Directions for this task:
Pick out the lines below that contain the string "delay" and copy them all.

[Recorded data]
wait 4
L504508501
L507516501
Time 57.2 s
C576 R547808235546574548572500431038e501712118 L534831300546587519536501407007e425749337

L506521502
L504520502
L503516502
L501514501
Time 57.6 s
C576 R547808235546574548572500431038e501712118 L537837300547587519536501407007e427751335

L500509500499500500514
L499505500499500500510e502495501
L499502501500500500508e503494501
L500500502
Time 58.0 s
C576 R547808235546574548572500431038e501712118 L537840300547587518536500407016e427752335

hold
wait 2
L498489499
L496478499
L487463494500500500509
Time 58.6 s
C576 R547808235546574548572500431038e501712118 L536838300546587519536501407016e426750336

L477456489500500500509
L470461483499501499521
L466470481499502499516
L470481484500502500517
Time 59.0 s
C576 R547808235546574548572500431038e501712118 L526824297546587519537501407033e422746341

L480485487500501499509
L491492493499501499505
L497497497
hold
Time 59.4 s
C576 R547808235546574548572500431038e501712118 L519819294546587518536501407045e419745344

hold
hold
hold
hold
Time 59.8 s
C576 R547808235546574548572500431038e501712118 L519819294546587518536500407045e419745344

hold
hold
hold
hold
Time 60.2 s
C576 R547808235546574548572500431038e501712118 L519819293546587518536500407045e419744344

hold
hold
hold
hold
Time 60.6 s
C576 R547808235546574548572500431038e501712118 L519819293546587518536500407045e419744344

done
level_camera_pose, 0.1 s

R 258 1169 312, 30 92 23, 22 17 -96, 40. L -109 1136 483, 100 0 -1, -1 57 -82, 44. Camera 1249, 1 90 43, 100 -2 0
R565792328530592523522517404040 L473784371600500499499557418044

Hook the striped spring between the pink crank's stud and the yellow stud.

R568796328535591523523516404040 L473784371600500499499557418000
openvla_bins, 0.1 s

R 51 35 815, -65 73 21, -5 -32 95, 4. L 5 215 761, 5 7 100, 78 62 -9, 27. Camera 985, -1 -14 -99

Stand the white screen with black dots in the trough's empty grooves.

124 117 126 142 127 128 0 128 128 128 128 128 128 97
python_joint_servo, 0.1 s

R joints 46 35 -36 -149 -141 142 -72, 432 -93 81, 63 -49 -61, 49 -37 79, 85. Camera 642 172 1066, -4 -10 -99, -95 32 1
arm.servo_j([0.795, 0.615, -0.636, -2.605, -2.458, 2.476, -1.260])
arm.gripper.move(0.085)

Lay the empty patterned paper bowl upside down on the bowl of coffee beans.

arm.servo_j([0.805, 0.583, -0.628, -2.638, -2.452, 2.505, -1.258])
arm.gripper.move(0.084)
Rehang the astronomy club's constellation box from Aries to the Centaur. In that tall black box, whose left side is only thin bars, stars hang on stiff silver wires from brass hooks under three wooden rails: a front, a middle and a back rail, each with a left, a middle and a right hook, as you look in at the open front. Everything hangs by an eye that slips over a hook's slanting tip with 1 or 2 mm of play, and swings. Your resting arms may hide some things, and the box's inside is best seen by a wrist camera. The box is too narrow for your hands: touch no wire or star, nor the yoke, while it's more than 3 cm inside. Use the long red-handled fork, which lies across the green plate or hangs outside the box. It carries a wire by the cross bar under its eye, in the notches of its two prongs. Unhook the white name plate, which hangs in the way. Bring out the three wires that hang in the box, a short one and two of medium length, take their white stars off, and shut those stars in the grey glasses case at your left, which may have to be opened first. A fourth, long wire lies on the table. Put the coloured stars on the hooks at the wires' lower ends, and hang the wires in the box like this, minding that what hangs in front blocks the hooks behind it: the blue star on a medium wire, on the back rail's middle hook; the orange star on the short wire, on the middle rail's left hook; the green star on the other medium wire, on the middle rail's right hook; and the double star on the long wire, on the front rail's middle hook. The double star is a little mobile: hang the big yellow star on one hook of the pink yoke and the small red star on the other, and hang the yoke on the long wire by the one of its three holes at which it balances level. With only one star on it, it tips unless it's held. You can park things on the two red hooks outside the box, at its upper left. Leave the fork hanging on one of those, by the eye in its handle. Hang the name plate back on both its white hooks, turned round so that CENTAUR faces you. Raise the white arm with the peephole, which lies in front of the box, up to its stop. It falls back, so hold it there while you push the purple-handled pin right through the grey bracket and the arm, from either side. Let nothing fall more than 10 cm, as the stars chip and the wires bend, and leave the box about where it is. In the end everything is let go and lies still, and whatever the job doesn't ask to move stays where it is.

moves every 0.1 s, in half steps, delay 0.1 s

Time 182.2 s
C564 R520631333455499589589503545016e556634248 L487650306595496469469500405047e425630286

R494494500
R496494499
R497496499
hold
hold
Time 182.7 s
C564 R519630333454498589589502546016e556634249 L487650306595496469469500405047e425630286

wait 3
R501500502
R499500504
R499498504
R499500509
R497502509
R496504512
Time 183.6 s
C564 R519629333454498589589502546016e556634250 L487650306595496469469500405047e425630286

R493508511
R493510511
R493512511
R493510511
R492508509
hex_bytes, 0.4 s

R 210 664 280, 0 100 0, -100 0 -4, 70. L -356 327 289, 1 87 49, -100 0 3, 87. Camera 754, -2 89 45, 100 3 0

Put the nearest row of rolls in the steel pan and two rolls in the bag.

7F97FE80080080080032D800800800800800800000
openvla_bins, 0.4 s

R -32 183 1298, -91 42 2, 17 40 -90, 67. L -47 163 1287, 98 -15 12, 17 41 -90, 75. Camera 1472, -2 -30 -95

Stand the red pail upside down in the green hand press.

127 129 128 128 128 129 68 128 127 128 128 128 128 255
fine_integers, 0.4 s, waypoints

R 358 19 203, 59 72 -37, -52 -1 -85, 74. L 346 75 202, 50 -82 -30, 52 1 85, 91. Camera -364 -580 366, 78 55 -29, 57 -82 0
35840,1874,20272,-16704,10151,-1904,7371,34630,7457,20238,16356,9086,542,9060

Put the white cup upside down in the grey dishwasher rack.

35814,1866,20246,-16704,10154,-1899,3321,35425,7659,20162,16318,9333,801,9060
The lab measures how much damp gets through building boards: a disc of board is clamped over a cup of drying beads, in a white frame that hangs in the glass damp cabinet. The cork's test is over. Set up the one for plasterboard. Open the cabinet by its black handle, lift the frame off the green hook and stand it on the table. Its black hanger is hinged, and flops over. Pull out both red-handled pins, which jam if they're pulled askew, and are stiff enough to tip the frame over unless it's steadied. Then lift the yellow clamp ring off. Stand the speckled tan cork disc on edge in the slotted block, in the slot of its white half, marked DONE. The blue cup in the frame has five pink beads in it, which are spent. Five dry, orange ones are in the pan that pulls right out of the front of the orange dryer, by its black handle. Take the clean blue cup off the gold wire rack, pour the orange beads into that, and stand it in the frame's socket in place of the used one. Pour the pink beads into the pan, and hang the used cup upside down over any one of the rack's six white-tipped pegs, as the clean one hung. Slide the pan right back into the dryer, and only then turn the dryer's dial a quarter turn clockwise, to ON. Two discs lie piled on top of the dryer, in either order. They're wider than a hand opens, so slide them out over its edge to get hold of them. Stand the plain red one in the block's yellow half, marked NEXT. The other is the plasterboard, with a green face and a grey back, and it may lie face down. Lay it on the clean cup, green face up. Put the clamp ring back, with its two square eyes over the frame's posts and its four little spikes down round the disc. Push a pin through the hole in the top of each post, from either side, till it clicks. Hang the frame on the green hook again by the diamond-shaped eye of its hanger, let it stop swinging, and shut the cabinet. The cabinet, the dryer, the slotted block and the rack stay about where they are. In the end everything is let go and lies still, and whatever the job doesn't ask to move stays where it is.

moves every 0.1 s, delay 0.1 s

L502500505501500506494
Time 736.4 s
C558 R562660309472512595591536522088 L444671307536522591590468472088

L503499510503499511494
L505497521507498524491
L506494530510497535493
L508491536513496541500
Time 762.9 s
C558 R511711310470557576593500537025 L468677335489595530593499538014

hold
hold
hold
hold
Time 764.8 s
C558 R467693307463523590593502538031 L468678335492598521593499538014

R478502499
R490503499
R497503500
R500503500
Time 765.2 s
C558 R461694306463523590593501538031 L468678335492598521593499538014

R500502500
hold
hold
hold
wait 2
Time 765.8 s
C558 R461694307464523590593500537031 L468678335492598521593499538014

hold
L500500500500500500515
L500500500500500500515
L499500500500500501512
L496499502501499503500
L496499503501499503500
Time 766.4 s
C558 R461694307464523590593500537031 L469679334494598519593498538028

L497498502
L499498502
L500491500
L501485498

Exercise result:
moves every 0.1 s, in half steps, delay 0.1 s
moves every 0.1 s, delay 0.1 s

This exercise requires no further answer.